Youtube API single-user scenario with OAuth (uploading videos)

matteo picture matteo · May 1, 2011 · Viewed 7.2k times · Source

This question has been already asked, but never answered.

I want to write some php scripts that would upload video to my own YouTube account. I have already registered the application and have the developer key, the customer key and the customer secret.

I don't need to allow any user to upload video to their own accounts, so I don't need to go through the full OAuth process; especially I don't need to redirect anybody anywhere: I only need my scripts to authenticate on MY behalf (not on anybody else's behalf).

I know I can use ClientLogin authentication, but I've read on the YouTube API documentation site that it is "not recommended for new development" and I'm afraid this means that support for it will be discontinued in a near future.
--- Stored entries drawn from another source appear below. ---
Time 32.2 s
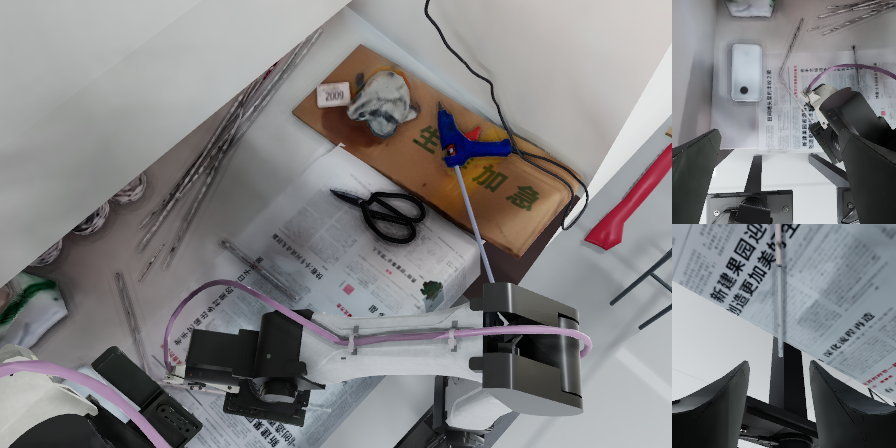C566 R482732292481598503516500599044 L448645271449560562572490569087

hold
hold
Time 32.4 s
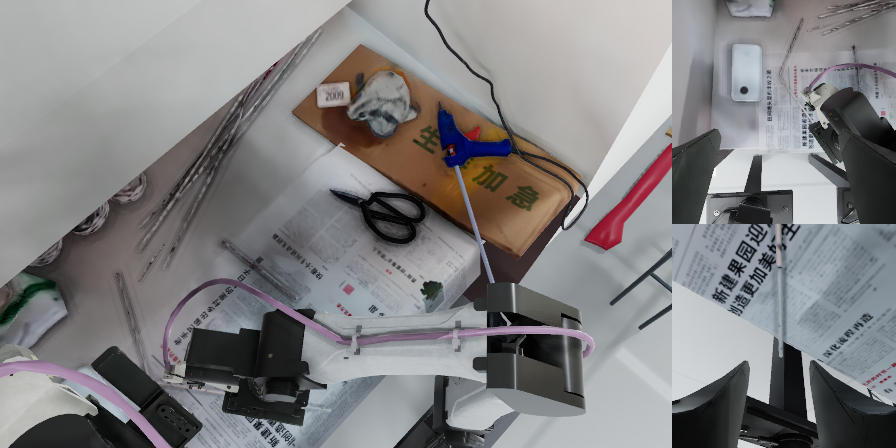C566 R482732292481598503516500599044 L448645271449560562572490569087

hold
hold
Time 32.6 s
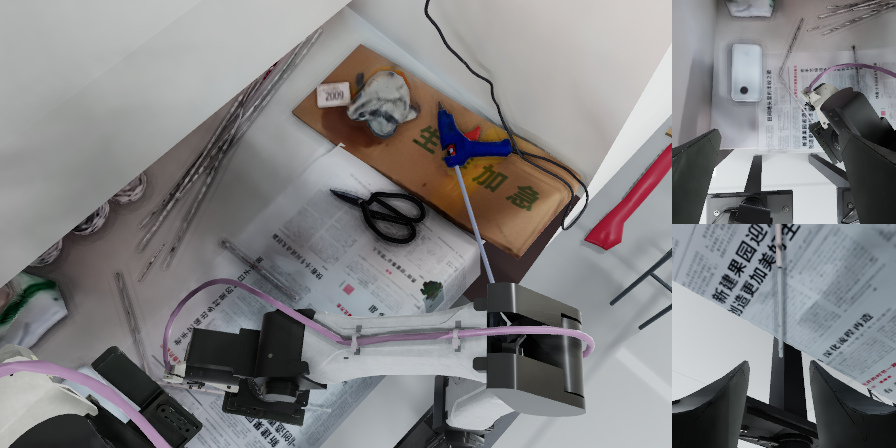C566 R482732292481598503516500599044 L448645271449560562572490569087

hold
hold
So I'd prefer to use OAuth.

The Twitter API, which also uses OAuth, provides a simple way to authenticate with the application's owner's own account, in a single step, using an access token that you can find on your application's administration page. How can I obtain a similar token for my Youtube application?

Thanks m.

Answer

DrXCheng picture DrXCheng · Jan 16, 2012

Try OAuth 2.0 for installed application: http://code.google.com/apis/youtube/2.0/developers_guide_protocol.html#OAuth2_Installed_Applications_Flow

First, register the API to get a client_id.

Then, log into your google account, type the following URL, change the client_id with yours. redirect_uri should be set to "urn:ietf:wg:oauth:2.0:oob".
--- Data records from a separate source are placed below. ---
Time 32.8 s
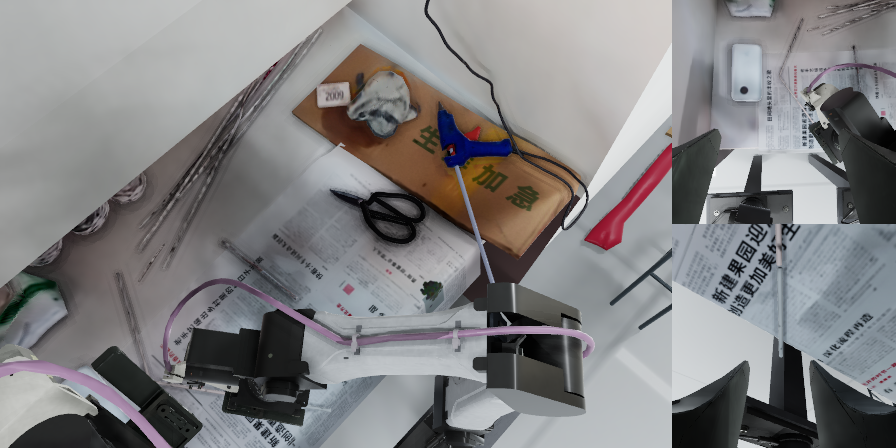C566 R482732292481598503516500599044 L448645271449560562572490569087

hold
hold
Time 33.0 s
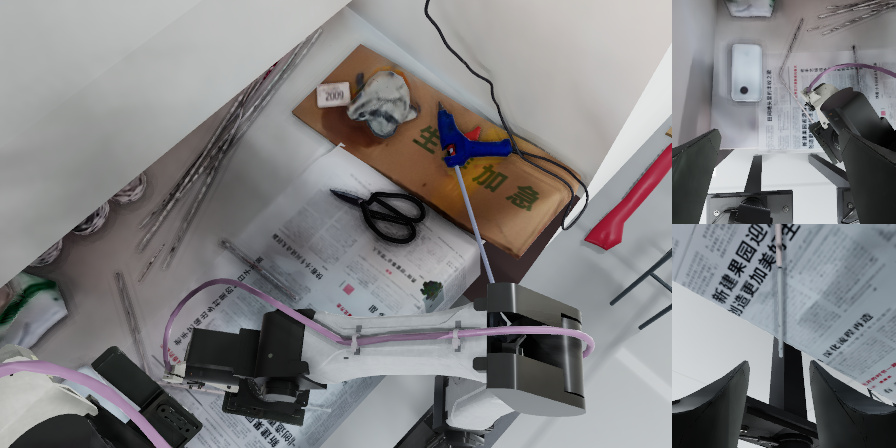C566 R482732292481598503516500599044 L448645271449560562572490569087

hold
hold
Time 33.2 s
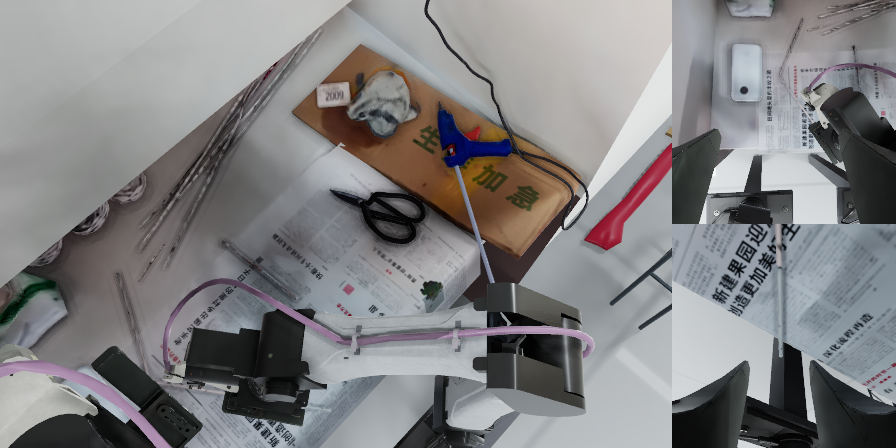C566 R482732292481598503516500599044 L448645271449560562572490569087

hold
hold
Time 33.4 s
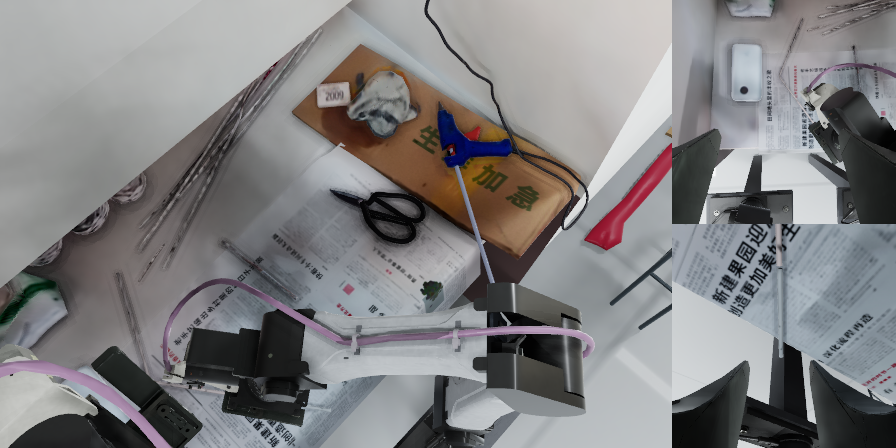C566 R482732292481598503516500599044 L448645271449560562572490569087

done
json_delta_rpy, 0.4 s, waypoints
https://accounts.google.com/o/oauth2/auth?client_id=1084945748469-eg34imk572gdhu83gj5p0an9fut6urp5.apps.googleusercontent.com&redirect_uri=urn:ietf:wg:oauth:2.0:oob&scope=https://gdata.youtube.com&response_type=code&access_type=offline

Then you authorize your own application and get an authorization code.
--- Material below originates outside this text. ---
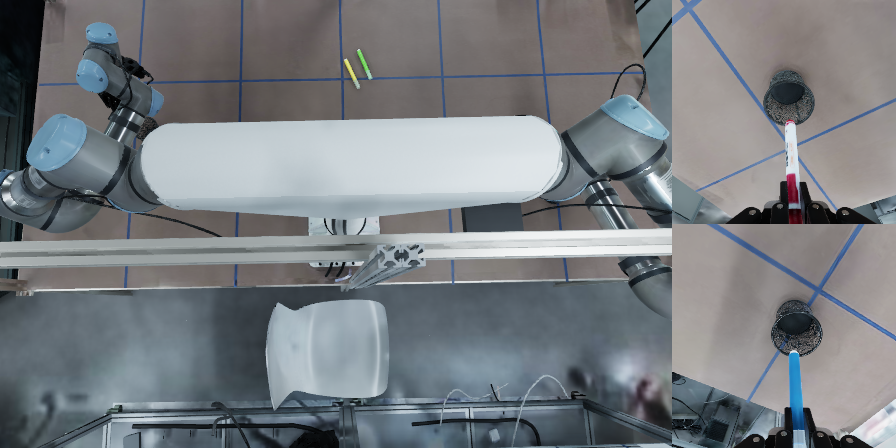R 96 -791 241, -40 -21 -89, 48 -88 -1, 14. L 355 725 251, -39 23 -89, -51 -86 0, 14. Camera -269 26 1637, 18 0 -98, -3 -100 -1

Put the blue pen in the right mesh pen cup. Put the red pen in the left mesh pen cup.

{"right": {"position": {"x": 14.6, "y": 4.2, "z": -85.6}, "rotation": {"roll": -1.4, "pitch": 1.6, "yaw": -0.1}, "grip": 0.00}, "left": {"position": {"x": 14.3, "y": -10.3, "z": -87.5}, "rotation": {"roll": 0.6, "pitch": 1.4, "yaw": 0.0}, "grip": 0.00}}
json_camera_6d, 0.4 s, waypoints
Then open a terminal and type (change your code, client_id, and client_secret):

curl https://accounts.google.com/o/oauth2/token -d "code=4/ux5gNj-_mIu4DOD_gNZdjX9EtOFf&client_id=1084945748469-eg34imk572gdhu83gj5p0an9fut6urp5.apps.googleusercontent.com&client_secret=hDBmMRhz7eJRsM9Z2q1oFBSe&redirect_uri=urn:ietf:wg:oauth:2.0:oob&grant_type=authorization_code"

You will get response like:

{ "access_token" : "ya29.AHES6ZTtm7SuokEB-RGtbBty9IIlNiP9-eNMMQKtXdMP3sfjL1Fc", "token_type" : "Bearer", "expires_in" : 3600, "refresh_token" : "1/HKSmLFXzqP0leUihZp2xUt3-5wkU7Gmu2Os_eBnzw74" }

Remember the refresh_token, and every time you run your application, you need to get a new access_token with the refresh_token.